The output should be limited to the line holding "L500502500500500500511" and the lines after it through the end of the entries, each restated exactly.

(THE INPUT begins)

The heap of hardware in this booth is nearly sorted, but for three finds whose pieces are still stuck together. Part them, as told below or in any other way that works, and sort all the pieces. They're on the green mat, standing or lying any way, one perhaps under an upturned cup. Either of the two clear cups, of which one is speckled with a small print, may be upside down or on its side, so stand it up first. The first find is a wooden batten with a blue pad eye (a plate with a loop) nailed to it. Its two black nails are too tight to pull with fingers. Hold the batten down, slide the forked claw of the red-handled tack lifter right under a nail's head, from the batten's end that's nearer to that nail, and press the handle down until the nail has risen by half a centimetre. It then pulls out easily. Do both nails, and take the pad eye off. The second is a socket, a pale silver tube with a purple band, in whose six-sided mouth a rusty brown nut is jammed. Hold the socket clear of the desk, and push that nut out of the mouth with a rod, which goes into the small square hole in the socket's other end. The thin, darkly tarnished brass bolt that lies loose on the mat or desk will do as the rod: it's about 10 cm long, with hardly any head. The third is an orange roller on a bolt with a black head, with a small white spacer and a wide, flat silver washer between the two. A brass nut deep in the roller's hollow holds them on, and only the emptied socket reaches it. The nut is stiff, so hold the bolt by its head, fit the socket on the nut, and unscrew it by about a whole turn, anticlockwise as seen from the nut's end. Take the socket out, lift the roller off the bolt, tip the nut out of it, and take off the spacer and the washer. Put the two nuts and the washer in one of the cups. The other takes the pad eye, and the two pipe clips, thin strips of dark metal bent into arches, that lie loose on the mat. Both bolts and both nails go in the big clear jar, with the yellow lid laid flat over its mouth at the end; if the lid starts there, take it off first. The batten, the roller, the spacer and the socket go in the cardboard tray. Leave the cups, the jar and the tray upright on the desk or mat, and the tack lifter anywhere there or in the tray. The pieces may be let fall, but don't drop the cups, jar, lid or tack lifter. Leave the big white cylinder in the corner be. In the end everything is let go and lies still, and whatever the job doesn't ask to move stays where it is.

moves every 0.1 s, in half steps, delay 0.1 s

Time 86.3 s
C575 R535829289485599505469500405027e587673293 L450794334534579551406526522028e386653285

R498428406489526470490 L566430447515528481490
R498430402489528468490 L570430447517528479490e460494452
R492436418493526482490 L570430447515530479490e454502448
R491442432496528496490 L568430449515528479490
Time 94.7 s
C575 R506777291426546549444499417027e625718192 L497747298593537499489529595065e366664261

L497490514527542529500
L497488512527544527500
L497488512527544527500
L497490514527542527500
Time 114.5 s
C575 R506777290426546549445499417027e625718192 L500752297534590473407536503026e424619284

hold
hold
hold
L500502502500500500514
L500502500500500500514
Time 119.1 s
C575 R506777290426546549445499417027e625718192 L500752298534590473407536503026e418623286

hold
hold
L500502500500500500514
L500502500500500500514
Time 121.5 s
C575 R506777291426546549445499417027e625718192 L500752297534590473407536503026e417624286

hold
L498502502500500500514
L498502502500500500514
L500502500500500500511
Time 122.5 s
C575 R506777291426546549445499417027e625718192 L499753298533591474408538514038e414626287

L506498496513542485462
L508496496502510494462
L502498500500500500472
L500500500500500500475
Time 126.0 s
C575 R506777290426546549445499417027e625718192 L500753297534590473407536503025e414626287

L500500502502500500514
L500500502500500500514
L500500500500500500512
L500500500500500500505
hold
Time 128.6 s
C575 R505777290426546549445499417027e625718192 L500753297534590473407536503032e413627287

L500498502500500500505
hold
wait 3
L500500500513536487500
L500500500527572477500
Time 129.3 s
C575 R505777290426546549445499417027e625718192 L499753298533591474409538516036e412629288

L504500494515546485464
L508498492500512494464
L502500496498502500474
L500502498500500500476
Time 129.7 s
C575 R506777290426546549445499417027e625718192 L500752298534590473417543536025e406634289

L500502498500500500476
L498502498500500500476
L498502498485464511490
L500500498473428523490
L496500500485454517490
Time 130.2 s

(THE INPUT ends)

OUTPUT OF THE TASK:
L500502500500500500511
Time 122.5 s
C575 R506777291426546549445499417027e625718192 L499753298533591474408538514038e414626287

L506498496513542485462
L508496496502510494462
L502498500500500500472
L500500500500500500475
Time 126.0 s
C575 R506777290426546549445499417027e625718192 L500753297534590473407536503025e414626287

L500500502502500500514
L500500502500500500514
L500500500500500500512
L500500500500500500505
hold
Time 128.6 s
C575 R505777290426546549445499417027e625718192 L500753297534590473407536503032e413627287

L500498502500500500505
hold
wait 3
L500500500513536487500
L500500500527572477500
Time 129.3 s
C575 R505777290426546549445499417027e625718192 L499753298533591474409538516036e412629288

L504500494515546485464
L508498492500512494464
L502500496498502500474
L500502498500500500476
Time 129.7 s
C575 R506777290426546549445499417027e625718192 L500752298534590473417543536025e406634289

L500502498500500500476
L498502498500500500476
L498502498485464511490
L500500498473428523490
L496500500485454517490
Time 130.2 s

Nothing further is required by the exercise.